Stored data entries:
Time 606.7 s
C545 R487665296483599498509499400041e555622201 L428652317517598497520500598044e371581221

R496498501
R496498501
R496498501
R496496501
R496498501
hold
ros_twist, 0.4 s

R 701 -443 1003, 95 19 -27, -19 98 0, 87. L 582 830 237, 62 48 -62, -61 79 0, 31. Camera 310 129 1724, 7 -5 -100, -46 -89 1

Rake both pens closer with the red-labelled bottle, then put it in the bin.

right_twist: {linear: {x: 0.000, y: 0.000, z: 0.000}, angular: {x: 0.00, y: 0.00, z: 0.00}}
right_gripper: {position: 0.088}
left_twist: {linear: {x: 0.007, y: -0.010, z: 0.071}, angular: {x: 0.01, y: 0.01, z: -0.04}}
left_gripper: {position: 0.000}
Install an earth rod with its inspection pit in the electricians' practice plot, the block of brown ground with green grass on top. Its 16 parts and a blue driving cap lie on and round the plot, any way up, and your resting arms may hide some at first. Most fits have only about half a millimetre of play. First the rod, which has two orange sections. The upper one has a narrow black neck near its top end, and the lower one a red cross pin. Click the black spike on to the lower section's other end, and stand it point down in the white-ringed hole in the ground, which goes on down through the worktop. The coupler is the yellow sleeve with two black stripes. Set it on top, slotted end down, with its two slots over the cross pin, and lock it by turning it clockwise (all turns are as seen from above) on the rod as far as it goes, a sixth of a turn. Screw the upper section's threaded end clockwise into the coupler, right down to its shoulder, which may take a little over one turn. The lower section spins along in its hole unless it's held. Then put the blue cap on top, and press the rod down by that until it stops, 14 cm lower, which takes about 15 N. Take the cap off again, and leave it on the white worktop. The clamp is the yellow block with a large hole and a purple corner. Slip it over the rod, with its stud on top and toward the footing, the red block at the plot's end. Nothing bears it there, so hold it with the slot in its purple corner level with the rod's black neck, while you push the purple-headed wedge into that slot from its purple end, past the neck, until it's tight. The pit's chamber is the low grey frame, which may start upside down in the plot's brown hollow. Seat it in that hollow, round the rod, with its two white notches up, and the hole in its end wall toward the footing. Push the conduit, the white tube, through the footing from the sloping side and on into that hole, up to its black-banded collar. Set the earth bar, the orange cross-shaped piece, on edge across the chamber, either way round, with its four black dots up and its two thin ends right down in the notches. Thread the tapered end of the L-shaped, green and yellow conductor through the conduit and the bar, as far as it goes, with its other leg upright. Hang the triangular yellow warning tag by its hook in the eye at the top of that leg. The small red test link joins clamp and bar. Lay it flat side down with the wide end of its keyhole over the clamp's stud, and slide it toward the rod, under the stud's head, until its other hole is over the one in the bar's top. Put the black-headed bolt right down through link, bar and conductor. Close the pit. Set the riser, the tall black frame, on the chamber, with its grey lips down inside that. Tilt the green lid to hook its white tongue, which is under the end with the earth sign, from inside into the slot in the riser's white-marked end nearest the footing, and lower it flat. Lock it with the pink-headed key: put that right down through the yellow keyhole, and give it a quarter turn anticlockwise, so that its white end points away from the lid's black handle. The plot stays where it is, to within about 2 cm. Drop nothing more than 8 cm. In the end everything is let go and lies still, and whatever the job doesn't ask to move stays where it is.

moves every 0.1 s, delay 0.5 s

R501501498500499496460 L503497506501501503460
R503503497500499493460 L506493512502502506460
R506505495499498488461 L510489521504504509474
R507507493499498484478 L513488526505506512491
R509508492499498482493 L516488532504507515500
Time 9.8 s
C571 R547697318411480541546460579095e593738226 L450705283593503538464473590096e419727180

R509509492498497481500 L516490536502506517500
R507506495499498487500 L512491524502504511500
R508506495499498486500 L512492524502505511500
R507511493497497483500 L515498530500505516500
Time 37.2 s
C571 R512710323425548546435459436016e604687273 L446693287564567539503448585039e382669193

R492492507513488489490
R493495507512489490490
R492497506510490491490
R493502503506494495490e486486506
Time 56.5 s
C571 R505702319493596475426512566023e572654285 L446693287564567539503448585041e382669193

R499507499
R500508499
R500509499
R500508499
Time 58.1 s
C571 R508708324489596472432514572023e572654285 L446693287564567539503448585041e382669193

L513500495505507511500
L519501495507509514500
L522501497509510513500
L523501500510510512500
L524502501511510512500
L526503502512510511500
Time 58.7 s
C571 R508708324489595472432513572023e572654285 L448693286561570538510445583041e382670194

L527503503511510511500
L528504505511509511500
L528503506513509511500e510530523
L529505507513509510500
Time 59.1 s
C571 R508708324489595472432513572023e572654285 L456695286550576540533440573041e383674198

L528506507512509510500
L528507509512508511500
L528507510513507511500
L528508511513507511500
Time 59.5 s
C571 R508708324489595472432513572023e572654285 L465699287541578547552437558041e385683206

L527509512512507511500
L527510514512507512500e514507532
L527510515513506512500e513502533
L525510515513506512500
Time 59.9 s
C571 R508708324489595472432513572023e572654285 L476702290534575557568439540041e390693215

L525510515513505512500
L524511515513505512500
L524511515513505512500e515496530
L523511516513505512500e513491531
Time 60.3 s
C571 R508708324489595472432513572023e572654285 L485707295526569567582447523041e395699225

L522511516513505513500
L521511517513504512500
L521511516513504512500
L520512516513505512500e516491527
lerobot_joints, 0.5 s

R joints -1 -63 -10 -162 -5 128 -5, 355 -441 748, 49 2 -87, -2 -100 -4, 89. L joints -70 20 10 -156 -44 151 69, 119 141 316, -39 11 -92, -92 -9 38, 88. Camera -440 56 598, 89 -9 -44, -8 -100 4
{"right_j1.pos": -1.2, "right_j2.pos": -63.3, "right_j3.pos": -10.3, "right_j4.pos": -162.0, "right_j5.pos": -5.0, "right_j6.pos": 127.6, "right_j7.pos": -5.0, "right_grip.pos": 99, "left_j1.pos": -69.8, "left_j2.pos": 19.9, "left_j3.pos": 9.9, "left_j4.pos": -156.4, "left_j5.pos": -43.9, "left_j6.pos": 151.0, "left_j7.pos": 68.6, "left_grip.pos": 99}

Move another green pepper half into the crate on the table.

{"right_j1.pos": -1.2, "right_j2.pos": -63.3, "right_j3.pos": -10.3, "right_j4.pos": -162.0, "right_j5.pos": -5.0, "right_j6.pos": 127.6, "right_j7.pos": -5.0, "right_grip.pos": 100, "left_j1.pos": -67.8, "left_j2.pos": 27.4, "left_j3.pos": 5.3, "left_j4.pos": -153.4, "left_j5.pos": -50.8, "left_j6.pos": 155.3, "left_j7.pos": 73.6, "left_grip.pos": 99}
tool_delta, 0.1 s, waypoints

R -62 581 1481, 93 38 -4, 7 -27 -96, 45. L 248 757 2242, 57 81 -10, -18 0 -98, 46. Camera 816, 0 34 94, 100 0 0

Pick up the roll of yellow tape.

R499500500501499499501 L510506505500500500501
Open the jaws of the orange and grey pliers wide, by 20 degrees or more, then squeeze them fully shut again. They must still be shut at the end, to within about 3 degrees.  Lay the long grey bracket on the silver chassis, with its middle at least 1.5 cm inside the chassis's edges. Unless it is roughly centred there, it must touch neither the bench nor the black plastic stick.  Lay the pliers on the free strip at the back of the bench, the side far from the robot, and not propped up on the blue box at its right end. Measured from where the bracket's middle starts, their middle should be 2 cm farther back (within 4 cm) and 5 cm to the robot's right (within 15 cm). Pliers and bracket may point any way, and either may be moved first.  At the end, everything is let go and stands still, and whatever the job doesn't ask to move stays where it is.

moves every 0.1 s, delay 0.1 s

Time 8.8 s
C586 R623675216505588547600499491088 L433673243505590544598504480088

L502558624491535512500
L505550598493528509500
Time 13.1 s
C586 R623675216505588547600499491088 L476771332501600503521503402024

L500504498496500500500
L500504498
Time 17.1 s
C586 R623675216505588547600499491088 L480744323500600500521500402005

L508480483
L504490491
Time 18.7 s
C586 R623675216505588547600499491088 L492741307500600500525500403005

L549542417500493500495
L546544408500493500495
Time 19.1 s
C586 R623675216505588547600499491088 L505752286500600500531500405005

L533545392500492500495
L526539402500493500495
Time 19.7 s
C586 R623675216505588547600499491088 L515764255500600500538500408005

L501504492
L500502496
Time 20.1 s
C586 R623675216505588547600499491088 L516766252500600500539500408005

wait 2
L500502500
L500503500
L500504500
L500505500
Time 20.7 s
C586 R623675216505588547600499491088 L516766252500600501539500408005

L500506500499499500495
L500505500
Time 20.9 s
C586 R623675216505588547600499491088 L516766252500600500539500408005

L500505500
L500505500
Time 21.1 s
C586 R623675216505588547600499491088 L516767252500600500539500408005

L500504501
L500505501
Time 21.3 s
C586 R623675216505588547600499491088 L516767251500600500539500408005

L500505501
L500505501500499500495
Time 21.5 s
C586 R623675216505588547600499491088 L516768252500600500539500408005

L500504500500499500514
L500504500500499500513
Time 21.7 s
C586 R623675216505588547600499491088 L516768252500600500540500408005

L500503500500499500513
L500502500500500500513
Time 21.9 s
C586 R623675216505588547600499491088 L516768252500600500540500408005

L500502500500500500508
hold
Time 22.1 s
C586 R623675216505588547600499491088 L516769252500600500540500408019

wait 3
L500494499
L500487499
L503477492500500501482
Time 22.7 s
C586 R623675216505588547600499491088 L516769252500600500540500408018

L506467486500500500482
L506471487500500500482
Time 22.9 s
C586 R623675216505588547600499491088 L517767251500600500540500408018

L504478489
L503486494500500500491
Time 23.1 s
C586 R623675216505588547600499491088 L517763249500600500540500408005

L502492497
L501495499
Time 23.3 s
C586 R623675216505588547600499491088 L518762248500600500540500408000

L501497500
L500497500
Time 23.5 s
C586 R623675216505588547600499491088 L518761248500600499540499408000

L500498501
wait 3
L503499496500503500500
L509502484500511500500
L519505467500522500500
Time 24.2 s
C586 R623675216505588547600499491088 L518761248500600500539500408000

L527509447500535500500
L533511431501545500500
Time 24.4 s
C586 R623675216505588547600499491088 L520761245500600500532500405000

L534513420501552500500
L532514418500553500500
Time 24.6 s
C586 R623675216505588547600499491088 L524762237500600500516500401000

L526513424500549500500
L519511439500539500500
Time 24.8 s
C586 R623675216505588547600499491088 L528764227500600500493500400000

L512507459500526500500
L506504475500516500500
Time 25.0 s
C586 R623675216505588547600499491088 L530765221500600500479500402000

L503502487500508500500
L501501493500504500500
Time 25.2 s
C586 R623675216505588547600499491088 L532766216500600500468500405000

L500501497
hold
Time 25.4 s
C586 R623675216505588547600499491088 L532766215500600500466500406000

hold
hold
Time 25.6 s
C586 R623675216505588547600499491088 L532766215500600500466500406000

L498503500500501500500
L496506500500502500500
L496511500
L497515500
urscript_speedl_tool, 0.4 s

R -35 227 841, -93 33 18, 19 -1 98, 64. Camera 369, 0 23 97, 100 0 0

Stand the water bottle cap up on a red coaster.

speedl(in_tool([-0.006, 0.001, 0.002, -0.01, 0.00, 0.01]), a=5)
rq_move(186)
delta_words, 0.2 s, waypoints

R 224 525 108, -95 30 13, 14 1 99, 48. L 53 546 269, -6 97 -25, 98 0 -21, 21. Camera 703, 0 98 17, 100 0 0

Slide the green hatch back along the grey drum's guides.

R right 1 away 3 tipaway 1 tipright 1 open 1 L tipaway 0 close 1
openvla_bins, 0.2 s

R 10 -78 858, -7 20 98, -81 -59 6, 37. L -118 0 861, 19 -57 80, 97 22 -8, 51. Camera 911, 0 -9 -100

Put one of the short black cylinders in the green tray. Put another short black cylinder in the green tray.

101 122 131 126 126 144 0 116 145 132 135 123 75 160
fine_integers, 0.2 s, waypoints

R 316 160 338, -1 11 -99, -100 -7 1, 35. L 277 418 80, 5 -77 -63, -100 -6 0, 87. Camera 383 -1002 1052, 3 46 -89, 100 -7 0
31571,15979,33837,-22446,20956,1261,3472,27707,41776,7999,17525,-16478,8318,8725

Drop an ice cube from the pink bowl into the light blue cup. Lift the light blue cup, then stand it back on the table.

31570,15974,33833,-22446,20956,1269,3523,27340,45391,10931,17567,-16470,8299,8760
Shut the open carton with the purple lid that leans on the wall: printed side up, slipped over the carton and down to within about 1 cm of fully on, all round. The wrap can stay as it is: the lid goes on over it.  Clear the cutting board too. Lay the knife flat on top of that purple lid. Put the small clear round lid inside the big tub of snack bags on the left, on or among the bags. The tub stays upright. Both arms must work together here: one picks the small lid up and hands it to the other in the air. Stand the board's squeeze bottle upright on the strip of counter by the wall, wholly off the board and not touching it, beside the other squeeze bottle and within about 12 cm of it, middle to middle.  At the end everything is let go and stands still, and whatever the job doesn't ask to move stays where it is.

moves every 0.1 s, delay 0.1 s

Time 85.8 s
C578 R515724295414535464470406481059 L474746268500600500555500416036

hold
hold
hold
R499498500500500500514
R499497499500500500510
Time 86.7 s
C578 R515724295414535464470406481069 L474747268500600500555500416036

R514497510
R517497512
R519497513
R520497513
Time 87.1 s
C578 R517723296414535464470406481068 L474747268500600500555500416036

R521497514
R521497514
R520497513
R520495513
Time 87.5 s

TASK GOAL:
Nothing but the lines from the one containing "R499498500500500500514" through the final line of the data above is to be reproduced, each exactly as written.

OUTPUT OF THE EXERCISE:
R499498500500500500514
R499497499500500500510
Time 86.7 s
C578 R515724295414535464470406481069 L474747268500600500555500416036

R514497510
R517497512
R519497513
R520497513
Time 87.1 s
C578 R517723296414535464470406481068 L474747268500600500555500416036

R521497514
R521497514
R520497513
R520495513
Time 87.5 s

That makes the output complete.